Saturday, June 02, 2007

The Facebook phenomenon

After getting a flood of invitations to join Facebook from some friends, I decided to go and check it out for myself. The same had happened with Hi5 some time ago, but I must say Facebook is different, for the best. A few minutes after sign-up, I found myself wandering around, like in an empty hallway. So I immediately set to look out for people I may know. I uploaed my list of contacts from my Gmail account and scanned the network for signed up friends.

Once I had connected with a good dozen of friends and work colleagues, the whole Facebook experience set itself in motion.

What’s so special about Facebook ?

Facebook offers the same kind of features as regular social networks :

  • a personal profile page
  • a list of contacts
  • a list of groups

Facebook also allows users to post articles to their profile, in the same way MySpace allows some form of blogging.

But what really makes Facebook refreshingly different is a whole set of subtle ways to hear from the contacts inside your network.

The Mini-Feed

The “Mini-Feed” inside your profile is designed to display all the online networking activity of your personal Facebook contacts. It will tell you whatever your contacts have decided to share with their network. If your friends add photos to their profile or make new friends, you will be notified.

The status update : what are my friends doing ?

Another interesting feature is the status update, which acts like a mini inbuilt Twitter-like functionality. It allows users to quickly tell their contacts what they are up to. But my favourite feature is by far the photo-tagging. Whenever you tag a friend on one of the photos you uploaded to Facebook, he will be notified via his own mini-feed news stream. I think it’s a very neat way to increase the site’s addictiveness, and I find myself checking out my friends photos regularly, nearly every day.

Sticky Facebook

While I have tried out many social networks before, none of them had proved sticky with me. I would just upload a few pics, fill in my profile, add a few friends, and wait. Apart from collecting friends, there was nothing to bring me back to the site. Facebook managed to create a real networking platform, that lives and breathes, and I believe it is well on its way to become something in-between email and instant messaging.

An open social networking platform

Mark Zuckerberg, young CEO, recently announced that Facebook was to become an open platform, allowing developers to create new applications and features for the site. New apps already include Last.fm, iLike, HotorNot and Twitter, and there are new ones by the minute. No doubt these companies have their eyes on the 23 million active Facebook users.

This move to become a central platform for all existing online social networks puts Facebook as the anti-MySpace. While MySpace has consistently craked down on third-party widgets, Facebook is giving third-parties the tools they need to exist on their platform. It will be very interesting to see how MySpace evolves in a near future. My feeling is that MySpace will increasingly become a static “showcase” social network, on which artists will display their work, while Facebook is set to turn into a fast-pace social networking platform.
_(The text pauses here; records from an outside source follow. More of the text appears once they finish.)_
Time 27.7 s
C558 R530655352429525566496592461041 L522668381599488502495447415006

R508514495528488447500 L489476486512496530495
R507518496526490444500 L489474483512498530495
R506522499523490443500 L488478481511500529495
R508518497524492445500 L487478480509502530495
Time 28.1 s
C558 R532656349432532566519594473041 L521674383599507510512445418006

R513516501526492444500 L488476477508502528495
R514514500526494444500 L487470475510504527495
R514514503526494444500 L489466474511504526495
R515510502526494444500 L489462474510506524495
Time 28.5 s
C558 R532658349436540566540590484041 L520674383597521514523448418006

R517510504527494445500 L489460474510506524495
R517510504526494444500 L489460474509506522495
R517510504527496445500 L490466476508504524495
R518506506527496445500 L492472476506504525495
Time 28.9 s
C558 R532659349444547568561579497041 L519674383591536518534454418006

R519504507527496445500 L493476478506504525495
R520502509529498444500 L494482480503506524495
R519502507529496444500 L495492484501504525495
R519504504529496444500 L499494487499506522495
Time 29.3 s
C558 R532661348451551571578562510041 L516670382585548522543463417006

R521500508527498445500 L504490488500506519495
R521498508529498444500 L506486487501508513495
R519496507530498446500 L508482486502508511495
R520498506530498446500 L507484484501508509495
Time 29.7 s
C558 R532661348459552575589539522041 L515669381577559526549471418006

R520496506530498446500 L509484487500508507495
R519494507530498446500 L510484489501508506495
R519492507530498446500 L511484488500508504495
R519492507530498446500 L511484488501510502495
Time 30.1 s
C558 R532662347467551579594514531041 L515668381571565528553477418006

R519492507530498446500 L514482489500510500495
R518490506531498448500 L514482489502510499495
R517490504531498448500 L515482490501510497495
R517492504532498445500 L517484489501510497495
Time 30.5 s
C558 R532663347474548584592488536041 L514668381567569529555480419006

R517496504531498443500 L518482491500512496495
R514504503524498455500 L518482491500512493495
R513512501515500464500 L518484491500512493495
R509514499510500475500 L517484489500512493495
Also read: Facebook, the complete biography, on Mashable

Wednesday, May 02, 2007

Digg kneels before the Digger Mob

How social sites can fall victim to user-generated discontent ... (ha ha)

After a digger posted a story linking to the decryption key for HD-DVDs and Blu-Ray discs, Digg received a demand that the secret key be taken down from the site.

Digg CEO Jay Adelson wrote:

We’ve been notified by the owners of this intellectual property that they believe the posting of the encryption key infringes their intellectual property rights. In order to respect these rights and to comply with the law, we have removed postings of the key that have been brought to our attention.

From the moment when this story was effectively deleted, Diggers revolted - literally. They soon flooded Digg’s homepage with stories mentioning the decryption key. Users had taken over the site, and unless the management of the site massively deleted articles, there was not much that could be done.

In a later post, co-founder Kevin Rose posted Digg’s capitulation:

(...) after seeing hundreds of stories and reading thousands of comments, you’ve made it clear. You’d rather see Digg go down fighting than bow down to a bigger company. We hear you, and effective immediately we won’t delete stories or comments containing the code and will deal with whatever the consequences might be.

If we lose, then what the hell, at least we died trying.

Users had turned into a mob and had bullied their way through.

While there is an undeniable romantic revolutionary touch to this event, I can’t help thinking that it is nothing less than puerile vandalistic anarchism. Like spoilt kids who were spanked on the back on their hand for breaking the rules they had agreed to.

The users giveth, and the users taketh away.